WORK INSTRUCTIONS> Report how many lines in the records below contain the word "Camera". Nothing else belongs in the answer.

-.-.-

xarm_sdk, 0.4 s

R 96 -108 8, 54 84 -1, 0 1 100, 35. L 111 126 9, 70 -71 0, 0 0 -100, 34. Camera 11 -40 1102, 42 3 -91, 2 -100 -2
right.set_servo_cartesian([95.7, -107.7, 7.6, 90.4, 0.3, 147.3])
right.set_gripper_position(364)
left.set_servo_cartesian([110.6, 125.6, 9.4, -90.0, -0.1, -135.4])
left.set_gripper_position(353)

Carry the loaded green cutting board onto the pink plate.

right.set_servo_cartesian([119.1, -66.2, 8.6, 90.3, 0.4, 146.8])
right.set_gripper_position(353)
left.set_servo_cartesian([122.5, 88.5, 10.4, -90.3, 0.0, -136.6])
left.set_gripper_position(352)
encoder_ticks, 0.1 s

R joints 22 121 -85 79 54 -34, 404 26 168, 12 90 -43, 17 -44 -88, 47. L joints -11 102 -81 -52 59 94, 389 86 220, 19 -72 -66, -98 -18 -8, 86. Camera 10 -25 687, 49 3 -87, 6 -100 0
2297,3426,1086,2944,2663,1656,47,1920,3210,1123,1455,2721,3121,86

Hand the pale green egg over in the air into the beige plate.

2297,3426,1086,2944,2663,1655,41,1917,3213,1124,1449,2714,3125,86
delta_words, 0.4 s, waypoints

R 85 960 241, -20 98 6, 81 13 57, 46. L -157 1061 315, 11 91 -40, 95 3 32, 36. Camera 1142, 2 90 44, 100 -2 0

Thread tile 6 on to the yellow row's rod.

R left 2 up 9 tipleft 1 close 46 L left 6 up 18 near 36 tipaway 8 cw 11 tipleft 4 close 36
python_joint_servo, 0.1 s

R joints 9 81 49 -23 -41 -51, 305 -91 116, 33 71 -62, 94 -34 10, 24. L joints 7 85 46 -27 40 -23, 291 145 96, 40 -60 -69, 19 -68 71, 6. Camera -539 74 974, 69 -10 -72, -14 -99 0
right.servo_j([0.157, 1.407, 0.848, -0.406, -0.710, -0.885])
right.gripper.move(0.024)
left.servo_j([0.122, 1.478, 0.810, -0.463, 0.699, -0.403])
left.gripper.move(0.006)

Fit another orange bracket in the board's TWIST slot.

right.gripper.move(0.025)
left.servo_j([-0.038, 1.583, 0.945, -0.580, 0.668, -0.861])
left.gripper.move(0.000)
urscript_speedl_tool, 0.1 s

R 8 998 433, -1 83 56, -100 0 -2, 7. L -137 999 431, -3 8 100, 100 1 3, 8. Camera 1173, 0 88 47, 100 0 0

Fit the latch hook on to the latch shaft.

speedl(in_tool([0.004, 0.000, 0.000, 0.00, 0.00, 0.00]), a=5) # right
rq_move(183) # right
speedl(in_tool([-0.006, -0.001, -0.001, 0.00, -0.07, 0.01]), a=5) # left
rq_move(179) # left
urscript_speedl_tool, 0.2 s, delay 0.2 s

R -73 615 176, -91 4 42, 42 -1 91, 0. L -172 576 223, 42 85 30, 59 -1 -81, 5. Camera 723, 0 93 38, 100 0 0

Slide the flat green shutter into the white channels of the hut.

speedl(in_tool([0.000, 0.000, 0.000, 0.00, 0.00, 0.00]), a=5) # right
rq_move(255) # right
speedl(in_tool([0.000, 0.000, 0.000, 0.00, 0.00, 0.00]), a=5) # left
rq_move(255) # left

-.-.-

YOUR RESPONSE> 6